Sample Exam Solutions (part 2)

• What is overfitting and why is it bad? Explain for a particular type of
model of your choice how you can prevent overfitting.
– model learns the training data and not the general concept
– very good training performance, very bad test performance
– model does not generalise
– to prevent for kNN, increase the k (number of neighbours)
• How you you train a decision tree from training data? Describe the techniques you would use and where they fit in.
– recursive procedure
– repeatedly split the training data into smaller subsets
– split points are the nodes of the tree
– one way of building trees is to use entropy and information gain
– entropy measures the information content, in this context the additional information we need to make the classification
– information gain is the difference in entropy before and after a split,
i.e. how much information do we gain by being given the value for
an attribute
– at each node (for each subset of the data), compute entropy at current
state and entropies given more information
– compute information gain for each attribute based on that
– choose the attribute with the highest information gain to split on
• What is a linear regression model?
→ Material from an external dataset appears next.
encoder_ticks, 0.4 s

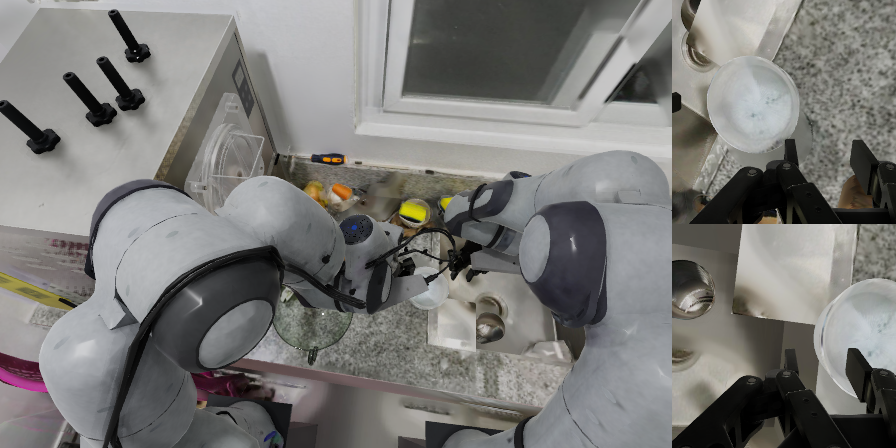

What are the restrictions that make
it linear?
– linear regression model combines a set of coefficients with the features
– for example a coefficient is multiplied with each feature value and the
sum of those taken as the predicted value
– coefficients must be linear to make the model linear (no restriction
on the feature values)
• You are given a dataset with 100 instances and two classes. One of the
classes occurs in only 2 cases. You have the choice of training a 3-nearest
neighbour classifier or a Bayesian model. Which one is likely to give better
performance and why?
– key thing here are the 2 cases vs. 3-nearest neighbour
– this means that in order for the kNN classifier to choose the smaller
class at all, both of the instances have to be in the neighbourhood
– depending on the distribution of the instances, this may even be
impossible
1
– Bayesian model does not have this restriction and is therefore likely
to have better performance
• Describe one meta-learning technique and how it improves the performance of a base learner or a set of base learners.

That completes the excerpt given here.